With this tool, the network key transmitted during a legitimate touchlink commissioning procedure

can be extracted and decrypted.

As ZigBee traffic source, a radio device can sniff actively for touchlink commissioning procedures on a specific channel '':

    z3sec_key_extract (--kb /dev/ttyUSBX | --sdr) --channel 

Alternatively, the ZigBee traffic can be read from a pre-captured pcap file:

    z3sec_key_extract --pcap /path/to/file.pcap

##### Note

For this tool, the specification of the pre-configured touchlink link key (also known as ZLL Master Key) in `~/.config/z3sec/zll_master_key.txt` is required.

This key was leaked in March 2015 and can be found online.

#### z3sec_control

This tool keeps track of all ZigBee devices and networks on a specific

channel.

If the network key of a ZigBee network is known, this tool can be used to

interactively send command frames to devices of this network in order to change

their state.
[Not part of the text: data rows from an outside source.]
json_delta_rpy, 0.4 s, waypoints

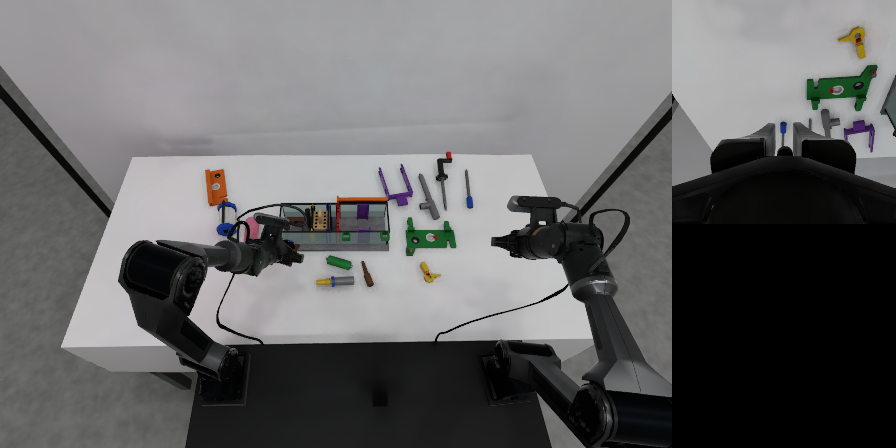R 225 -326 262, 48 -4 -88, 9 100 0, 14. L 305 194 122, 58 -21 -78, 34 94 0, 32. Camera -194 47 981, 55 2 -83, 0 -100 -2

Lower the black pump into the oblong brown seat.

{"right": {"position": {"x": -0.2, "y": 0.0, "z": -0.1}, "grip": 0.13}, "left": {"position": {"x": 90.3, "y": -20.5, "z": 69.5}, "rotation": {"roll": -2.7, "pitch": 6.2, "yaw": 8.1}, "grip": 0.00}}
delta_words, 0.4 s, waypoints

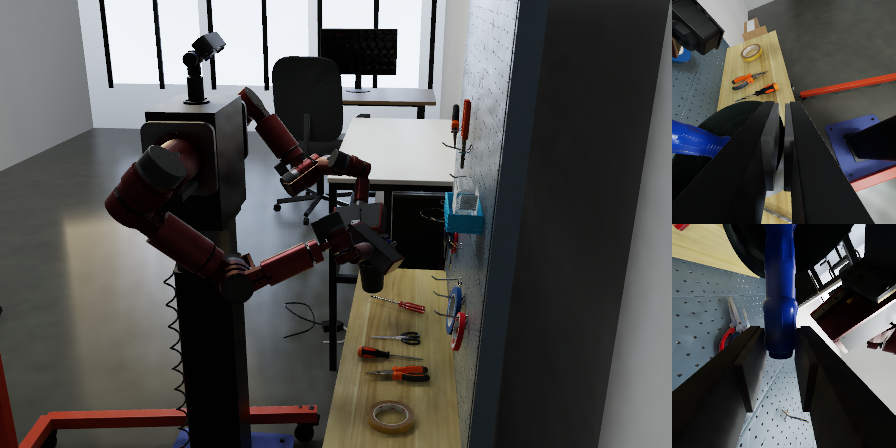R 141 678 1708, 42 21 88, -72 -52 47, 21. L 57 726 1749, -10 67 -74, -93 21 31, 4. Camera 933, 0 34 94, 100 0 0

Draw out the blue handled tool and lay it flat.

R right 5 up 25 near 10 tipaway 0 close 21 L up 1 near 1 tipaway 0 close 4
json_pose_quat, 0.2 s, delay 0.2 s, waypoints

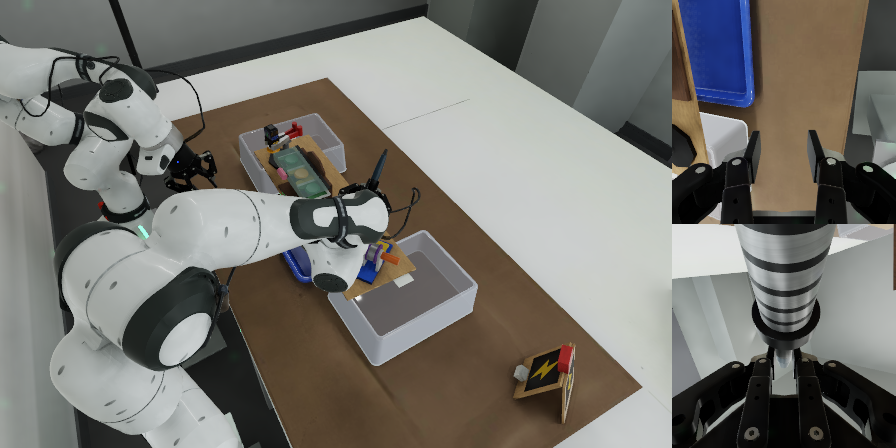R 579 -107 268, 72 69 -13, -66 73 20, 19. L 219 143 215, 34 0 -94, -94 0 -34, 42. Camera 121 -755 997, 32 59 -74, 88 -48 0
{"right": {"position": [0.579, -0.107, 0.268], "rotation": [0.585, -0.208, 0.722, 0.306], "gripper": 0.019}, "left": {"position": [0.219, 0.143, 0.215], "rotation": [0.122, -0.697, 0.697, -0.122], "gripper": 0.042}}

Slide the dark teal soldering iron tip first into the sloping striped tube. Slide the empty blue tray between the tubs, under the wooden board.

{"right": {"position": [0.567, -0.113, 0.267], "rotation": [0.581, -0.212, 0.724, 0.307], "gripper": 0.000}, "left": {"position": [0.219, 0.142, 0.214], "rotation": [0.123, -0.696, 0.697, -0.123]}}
The network key for the network needs to be known.

    z3sec_control (--kb /dev/ttyUSBX | --sdr) --channel  --pan_id  --network_key 

Please see our Wiki ([Tutorial 2: Takeover Attack](https://github.com/IoTsec/Z3sec/wiki/Tutorial-2:-Takeover-Attack)) for a detailed  description.

##### Note

The command packet is automatically encrypted using the given network key and all the

address fields and sequence numbers are overwritten with those of the

impersonated and spoofed device.

## Literature

For more information about the security of touchlink commissioning and an extensive evaluation of the presented attacks, please see:

[1] P. Morgner, S. Mattejat, Z. Benenson, C. Müller, F. Armknecht:

**Insecure to the Touch: Attacking ZigBee 3.0 via Touchlink Commissioning**. In Proceedings of the 10th ACM Conference on Security & Privacy in Wireless and Mobile Networks (WiSec'17, Boston, MA, July 18-20, 2017)

If you refer to *Z3sec* in a publication, please cite [1].